COMPARISON OF EXPOSURE, BAKE, AND DISSOLUTION CHARACTERISTICS OF ELECTRON-BEAM AND OPTICALLY EXPOSED CHEMICALLY AMPLIFIED RESISTS

Fourier-transform infrared (FTIR) spectrometry and dissolution rate measurements are used to compare chemical-physical mechanisms in electron beam and deep-ultraviolet (UV) optical exposure of a chemically amplified negative crosslinking resist, Shipley XP-8843 (SNR-248). In contrast to optical exposure, up to 20% of the maximum extent of reaction by the melamine crosslinking agent, as measured by the change in peak-to-peak absorbance of the infrared (IR) spectrum at 990-1070 cm-1, was observed after electron beam exposure at nominal exposure doses of 0.5-3-mu-C/cm2. For both electron-beam and optical exposure, the kinetics of the acidcatalyzed crosslinking reactions during the postexposure bake (PEB) were similar and the saturation value of the crosslinking reaction measured by the FTIR was identical.

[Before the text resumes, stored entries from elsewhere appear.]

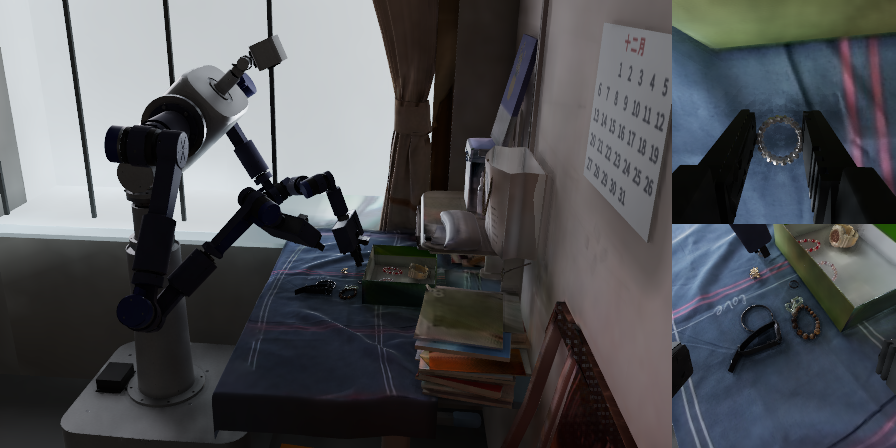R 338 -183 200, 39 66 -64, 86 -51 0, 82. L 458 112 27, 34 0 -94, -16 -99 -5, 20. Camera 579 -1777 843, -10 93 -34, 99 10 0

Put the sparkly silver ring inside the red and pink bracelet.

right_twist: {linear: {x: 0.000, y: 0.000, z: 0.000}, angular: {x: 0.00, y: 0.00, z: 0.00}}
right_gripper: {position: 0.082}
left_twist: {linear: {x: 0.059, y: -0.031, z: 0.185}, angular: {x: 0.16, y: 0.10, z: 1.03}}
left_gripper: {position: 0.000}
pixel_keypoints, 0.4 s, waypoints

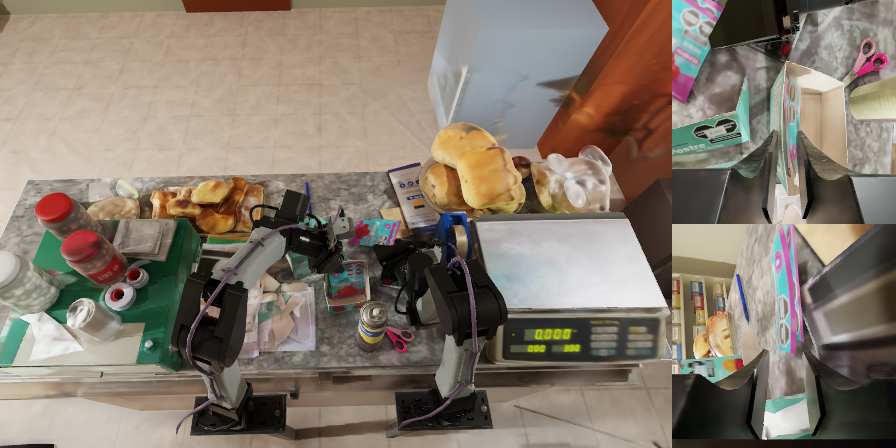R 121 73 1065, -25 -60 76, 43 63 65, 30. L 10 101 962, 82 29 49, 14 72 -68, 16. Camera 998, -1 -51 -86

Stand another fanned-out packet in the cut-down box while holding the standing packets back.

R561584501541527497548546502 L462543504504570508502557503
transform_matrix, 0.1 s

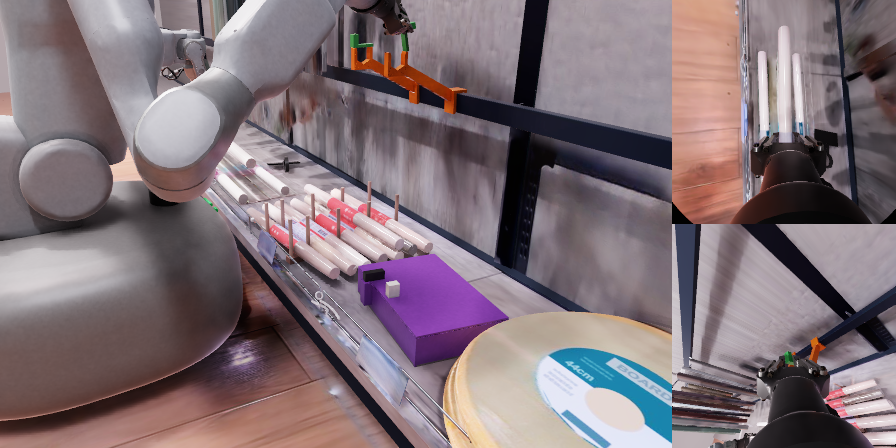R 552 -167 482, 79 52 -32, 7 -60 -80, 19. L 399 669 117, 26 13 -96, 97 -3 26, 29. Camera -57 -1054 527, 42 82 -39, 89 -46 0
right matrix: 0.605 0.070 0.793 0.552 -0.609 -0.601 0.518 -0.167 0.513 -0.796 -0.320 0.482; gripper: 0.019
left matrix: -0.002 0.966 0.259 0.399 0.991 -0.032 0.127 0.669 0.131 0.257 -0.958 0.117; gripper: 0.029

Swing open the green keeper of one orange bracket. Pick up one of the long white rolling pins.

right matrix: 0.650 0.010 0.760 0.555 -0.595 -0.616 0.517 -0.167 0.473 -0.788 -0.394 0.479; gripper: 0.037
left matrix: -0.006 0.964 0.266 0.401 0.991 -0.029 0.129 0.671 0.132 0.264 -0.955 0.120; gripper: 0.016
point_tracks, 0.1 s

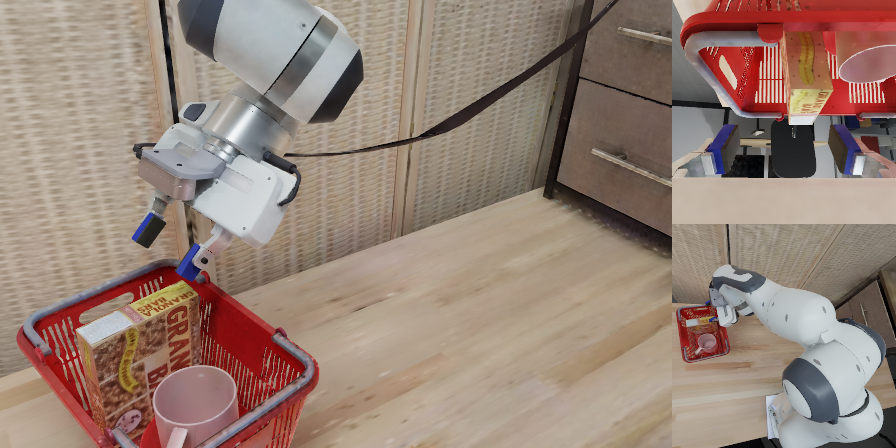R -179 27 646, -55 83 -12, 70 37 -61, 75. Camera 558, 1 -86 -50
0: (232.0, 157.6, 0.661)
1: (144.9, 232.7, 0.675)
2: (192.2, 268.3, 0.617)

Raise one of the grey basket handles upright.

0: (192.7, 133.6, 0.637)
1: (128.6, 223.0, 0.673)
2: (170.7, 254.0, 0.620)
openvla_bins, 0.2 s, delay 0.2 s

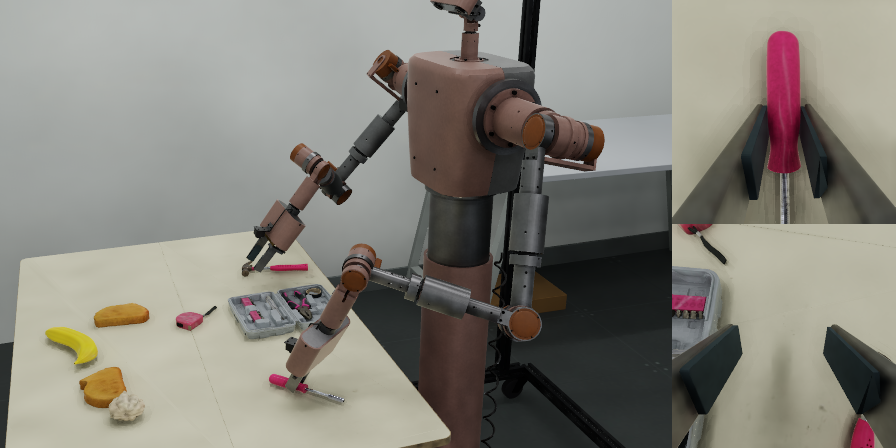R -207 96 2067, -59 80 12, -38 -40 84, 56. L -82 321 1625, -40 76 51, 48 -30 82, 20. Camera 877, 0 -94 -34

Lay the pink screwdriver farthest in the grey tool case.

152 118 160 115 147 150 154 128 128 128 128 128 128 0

A plot of the dissolution rate versus the degree of crosslinking for normal lithographic doses was single-valued and tended to follow comparable data for optical exposure. When doses > 5-mu-C/cm2 are used without a PEB, the slowing of the dissolution rate is less than expected from IR spectral change. Contrary to typical electron beam exposed negative resists, slightly underexposing small features produced a reentrant profile apparently owing to the high contrast of this resist.